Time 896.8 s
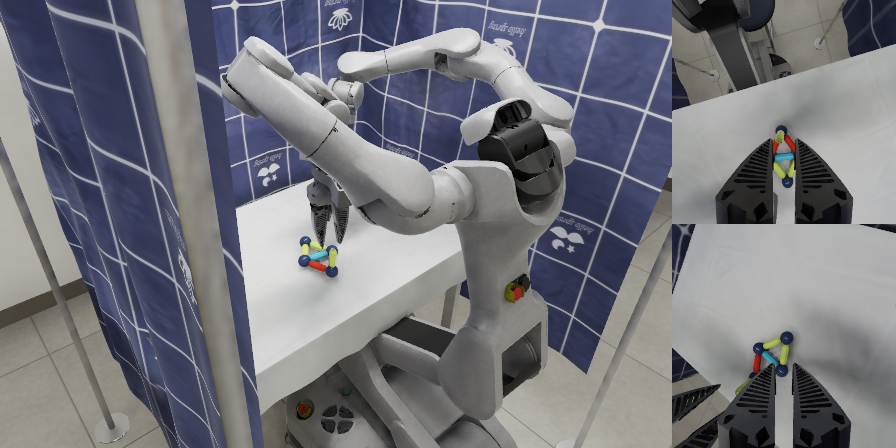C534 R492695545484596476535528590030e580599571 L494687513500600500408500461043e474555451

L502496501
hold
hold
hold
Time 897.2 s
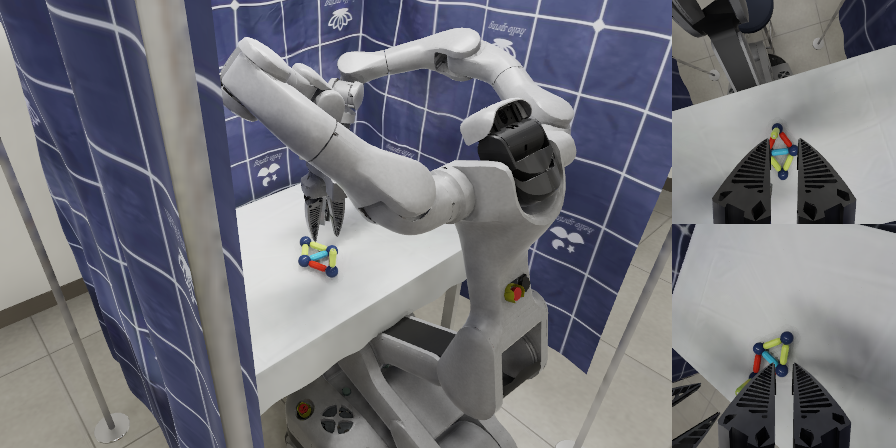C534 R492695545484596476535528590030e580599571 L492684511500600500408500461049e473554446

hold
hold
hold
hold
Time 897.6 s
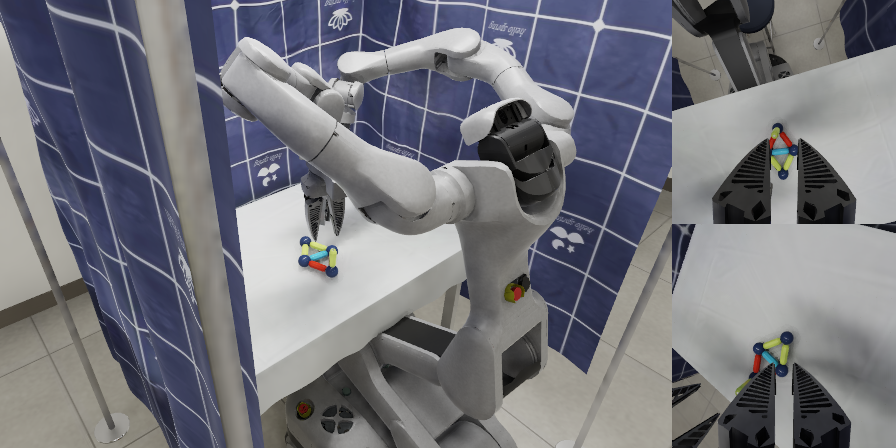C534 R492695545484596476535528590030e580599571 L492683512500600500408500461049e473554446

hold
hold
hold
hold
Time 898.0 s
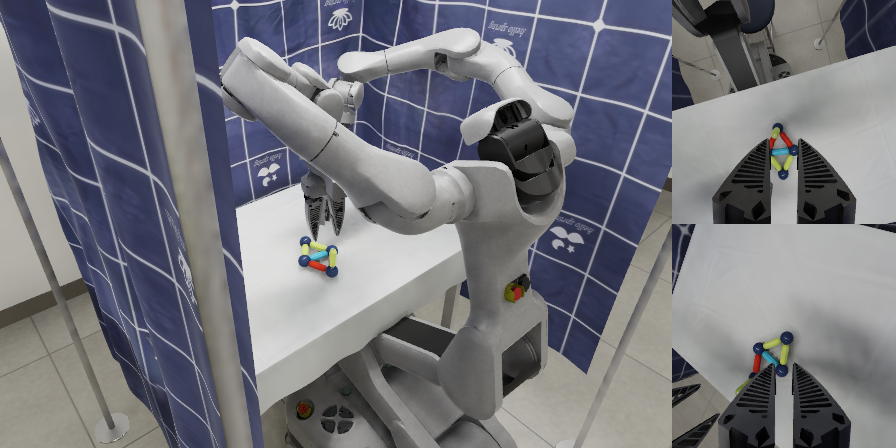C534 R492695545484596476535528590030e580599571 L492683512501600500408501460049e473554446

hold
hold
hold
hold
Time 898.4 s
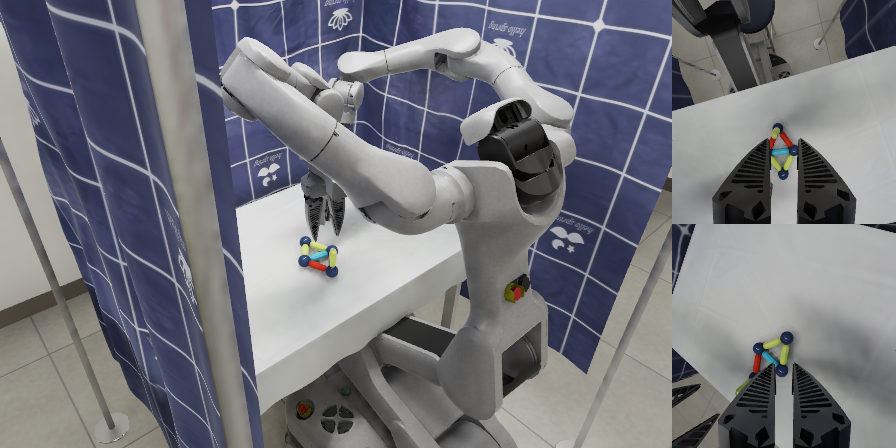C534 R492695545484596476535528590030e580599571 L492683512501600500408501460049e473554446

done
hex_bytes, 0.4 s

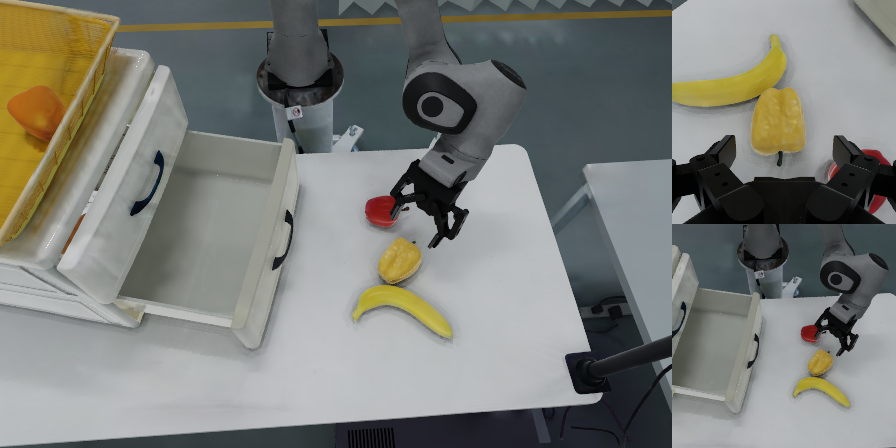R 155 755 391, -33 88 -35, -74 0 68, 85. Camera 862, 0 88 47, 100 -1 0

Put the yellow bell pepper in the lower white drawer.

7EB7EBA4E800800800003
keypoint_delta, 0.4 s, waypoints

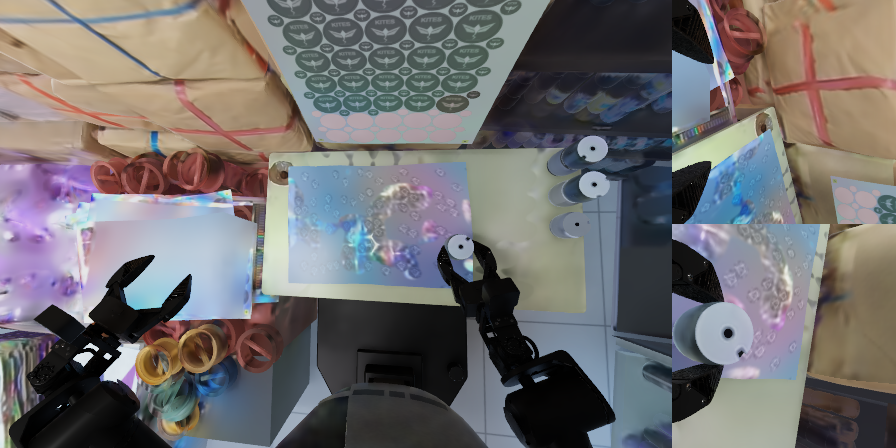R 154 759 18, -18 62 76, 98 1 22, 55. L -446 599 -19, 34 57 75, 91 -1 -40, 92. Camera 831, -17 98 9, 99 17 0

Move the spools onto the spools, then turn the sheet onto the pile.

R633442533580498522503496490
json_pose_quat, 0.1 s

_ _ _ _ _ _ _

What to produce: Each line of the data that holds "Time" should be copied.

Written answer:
Time 896.8 s
Time 897.2 s
Time 897.6 s
Time 898.0 s
Time 898.4 s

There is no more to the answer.